Western Carolina University, USA
Title: Promoting inclusion of diverse students into professional nursing: A review of three educational multicultural programs at Western Carolina University school of nursing
Sharon Elizabeth Metcalfe is currently an Associate Professor of Nursing at Western Carolina University in Asheville, North Carolina. For over 9 years, Sharon has been an Associate Professor of Nursing and has had previous academic appointments as a Dean of Nursing for a private and community college. Additionally, she has been an educational grants researcher and has focused on grant funding for partnerships with colleges and medical facilities. Sharon is currently serving on the Board of the North Carolina Nursing Association Foundation from 2010 to the present. Sharon has focused her nursing research agenda on global leadership development for nurses and on mentoring transformational nurse leaders to meet the needs of the future.
Learner Objectives: Participants attending this session will be able to describe the pedagogical methods being utilized in three innovative programs to promote diversity in nursing education.
Participants attending this session will be able to synthesize approaches to comprehensive mentoring for diverse students to reach their goals of applying for nursing school.
Purpose: The purpose of the Nursing Network: Careers and Technology Program as authorized in Title VIII, Section 821 of the Public Health Service Act is to increase nursing education opportunities for individuals from disadvantaged backgrounds (including racial and ethnic minorities under-represented among registered nurses). The NN-CAT (Nursing Network-Nursing Careers and Technology) program is designed to provide student stipends, scholarships, and opportunities for mentorship through three innovative sub-programs focusing upon increasing cultural inclusivity in nursing education.
Methods/Clinical Research Expertise Area/Pedagogy: The NN-CAT Mentoring Program was established in 2013 at Western Carolina University whose faculty were concerned about the shortage of a diversity of nursing students and nurses in the Western North Carolina region. The nursing mentoring program was established to provide individualized nursing mentors to guide minority and rural students to success in their pursuit to enter nursing school. The nursing mentoring program provides nursing mentors from both the community as well as the School of Nursing. Mentors are university prepared nurses that are trained to provide comprehensive individualized mentoring to prenursing students from rural counties in Western North Carolina. The second NN-CAT sub-program is the WCU School of Nursing (SON) and the MedCat Academy Program of Wake Forest University which partners to offer a summer collaborative in exploring health careers to promote academic success. The program features enhanced science preparation for high school students preparing to enter nursing school. The focus is upon encouraging students from disadvantaged and diverse backgrounds to pursue nursing.

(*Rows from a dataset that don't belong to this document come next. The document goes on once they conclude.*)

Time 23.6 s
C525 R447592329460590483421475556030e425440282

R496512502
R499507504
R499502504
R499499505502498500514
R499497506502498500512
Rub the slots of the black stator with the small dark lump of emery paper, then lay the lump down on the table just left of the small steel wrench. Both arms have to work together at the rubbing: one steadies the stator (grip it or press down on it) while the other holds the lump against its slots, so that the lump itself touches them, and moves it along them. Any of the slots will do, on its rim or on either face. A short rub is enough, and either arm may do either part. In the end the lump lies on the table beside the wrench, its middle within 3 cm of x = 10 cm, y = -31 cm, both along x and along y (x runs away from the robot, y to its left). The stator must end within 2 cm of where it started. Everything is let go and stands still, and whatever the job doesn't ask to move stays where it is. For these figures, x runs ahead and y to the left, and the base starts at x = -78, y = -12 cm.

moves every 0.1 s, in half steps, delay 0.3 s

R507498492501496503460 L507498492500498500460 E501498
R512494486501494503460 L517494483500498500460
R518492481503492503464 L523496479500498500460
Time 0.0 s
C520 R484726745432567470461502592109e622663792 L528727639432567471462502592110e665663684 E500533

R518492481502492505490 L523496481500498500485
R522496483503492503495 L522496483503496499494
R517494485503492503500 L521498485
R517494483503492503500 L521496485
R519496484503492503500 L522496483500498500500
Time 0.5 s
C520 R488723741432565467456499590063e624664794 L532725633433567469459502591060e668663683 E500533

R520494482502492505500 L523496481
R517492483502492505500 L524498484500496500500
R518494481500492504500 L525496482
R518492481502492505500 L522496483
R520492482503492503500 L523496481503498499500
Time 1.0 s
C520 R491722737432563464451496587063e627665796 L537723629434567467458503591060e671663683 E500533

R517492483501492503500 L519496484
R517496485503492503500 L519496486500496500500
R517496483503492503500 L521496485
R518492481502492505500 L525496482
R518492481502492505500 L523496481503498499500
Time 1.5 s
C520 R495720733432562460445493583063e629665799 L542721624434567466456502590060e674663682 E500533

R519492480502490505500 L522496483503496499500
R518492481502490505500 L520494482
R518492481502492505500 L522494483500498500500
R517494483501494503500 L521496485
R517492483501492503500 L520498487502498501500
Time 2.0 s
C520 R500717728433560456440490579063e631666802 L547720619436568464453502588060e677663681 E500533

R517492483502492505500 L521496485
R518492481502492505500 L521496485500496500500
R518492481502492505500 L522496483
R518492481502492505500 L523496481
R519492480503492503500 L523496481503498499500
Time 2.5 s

The third NN-CAT sub-program consists of an enriched virtual Second Life science curriculum that is being developed by both the IT department of WCU and the science teachers in Cherokee, Graham, Swain, and Jackson counties and the Cherokee Indian Qualla Boundary. The purpose is to increase interest in both science and the nursing profession for high school students from diverse and disadvantaged backgrounds.
Results/Findings: Preliminary educational program progress and results will be presented for each of the three programs. The three programs are individual educational research studies that have been funded by the HRSA division of the nursing government.
Conclusions/Recommendations: Preliminary conclusions and recommendations based upon the progress of the three programs will be presented to the participants. Recommendations for other educators will be presented to help foster similar programs with the overarching goal to increase inclusion of diverse students both into applying and being accepted into nursing schools, as well as increasing the multicultural heritage of nurses entering the profession.